Each year brings new demands—tougher bag draw strength, sharper printability, longer shelf-life for contact-sensitive food products. Our technical team works with machinery suppliers and industrial designers to integrate next-generation components into XH-918, such as improved chain extenders or moisture barriers derived from natural sources. We continue to research bio-compounding technology, aiming for resins that meet higher drop strength or clarity standards without sacrificing compostable timelines.
Flexible film makers have asked for improved thermal stability during co-extrusion or lamination. We are developing variants of XH-918 tailored for multilayer packaging, letting customers phase out laminated fossil-based layers. Our process engineers run pilot lines alongside customer teams—integrating feedback into new batches, reducing dust-off, raising puncture resistance, and maintaining rapid breakdown under compost conditions.
Manufacturing XH-918 taught us that real solutions for plastic waste come out of direct production experience, not marketing promises or specs written in isolation. Change happens in the rhythm of the plant—extruding, analyzing, trouble-shooting, and adapting to world events that impact crop pricing and logistics.
By controlling formulation, blending, and final pellet delivery every step of the way, we’re offering customers—who themselves face budget constraints and shifting regulations—a resin grounded in reliability and honest performance.
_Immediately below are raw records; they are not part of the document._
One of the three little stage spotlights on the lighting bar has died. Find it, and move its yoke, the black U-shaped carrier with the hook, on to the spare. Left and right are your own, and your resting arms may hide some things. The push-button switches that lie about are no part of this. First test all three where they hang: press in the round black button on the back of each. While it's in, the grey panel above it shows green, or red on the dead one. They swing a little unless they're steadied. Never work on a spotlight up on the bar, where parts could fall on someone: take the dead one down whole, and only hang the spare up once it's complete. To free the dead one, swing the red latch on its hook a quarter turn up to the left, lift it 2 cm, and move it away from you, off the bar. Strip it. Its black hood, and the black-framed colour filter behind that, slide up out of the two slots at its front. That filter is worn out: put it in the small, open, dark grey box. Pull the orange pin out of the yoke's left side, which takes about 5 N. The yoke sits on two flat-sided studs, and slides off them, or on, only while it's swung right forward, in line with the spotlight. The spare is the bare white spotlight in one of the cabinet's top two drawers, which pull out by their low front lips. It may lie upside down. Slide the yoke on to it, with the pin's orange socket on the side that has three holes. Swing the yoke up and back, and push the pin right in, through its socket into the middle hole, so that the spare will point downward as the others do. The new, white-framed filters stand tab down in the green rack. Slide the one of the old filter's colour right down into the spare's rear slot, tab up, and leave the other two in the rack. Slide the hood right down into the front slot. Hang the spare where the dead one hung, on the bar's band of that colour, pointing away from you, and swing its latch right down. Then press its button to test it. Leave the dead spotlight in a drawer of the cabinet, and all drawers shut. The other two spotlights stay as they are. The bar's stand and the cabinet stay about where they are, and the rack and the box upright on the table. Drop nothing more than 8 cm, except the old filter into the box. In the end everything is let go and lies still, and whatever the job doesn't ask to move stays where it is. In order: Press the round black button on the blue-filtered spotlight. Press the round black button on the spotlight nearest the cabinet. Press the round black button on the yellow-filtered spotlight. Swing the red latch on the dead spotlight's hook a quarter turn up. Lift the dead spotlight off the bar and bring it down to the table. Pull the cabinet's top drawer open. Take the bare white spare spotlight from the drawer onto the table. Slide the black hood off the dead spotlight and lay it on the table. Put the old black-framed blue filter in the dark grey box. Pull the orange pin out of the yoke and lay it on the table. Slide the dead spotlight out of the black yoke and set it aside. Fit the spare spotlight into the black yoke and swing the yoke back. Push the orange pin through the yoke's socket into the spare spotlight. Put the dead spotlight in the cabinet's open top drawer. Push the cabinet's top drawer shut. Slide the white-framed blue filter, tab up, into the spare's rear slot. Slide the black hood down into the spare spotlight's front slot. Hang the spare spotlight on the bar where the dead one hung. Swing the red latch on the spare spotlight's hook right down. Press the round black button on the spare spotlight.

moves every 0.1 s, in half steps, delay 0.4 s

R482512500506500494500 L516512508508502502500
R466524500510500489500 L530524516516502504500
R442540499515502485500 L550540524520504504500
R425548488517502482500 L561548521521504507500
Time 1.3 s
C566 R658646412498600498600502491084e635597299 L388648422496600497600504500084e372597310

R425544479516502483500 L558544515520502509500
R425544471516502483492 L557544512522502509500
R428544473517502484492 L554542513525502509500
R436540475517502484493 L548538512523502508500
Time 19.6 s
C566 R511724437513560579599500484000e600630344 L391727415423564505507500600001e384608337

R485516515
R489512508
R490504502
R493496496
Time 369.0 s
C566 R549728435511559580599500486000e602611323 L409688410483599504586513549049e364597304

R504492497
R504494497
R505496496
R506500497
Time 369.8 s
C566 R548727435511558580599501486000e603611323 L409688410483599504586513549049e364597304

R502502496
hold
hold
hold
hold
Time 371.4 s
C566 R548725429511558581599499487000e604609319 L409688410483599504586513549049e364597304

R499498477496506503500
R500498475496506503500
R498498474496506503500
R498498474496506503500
Our staff sees the demands from upstream (agronomists, logistics, machine techs), and downstream (composters, municipalities, end-users). The challenge keeps us alert. Every manager wants a resin that won’t leave problems for the next shift, department, or generation. That goal motivates each update to XH-918, every pilot run with partners, and every new test in the field.
As sustainability targets rise and regulatory pressure grows, clear-eyed manufacturing must lead. Using XH-918 means more than swapping one raw material for another; you’re stepping into a system designed for traceability, performance, and environmental benefit, tested in real-world operations. We remain committed to working with every link in the chain, ensuring that biodegradable isn’t just a label, but a tangible outcome measured in compost bins, on packaging lines, and in cleaner communities.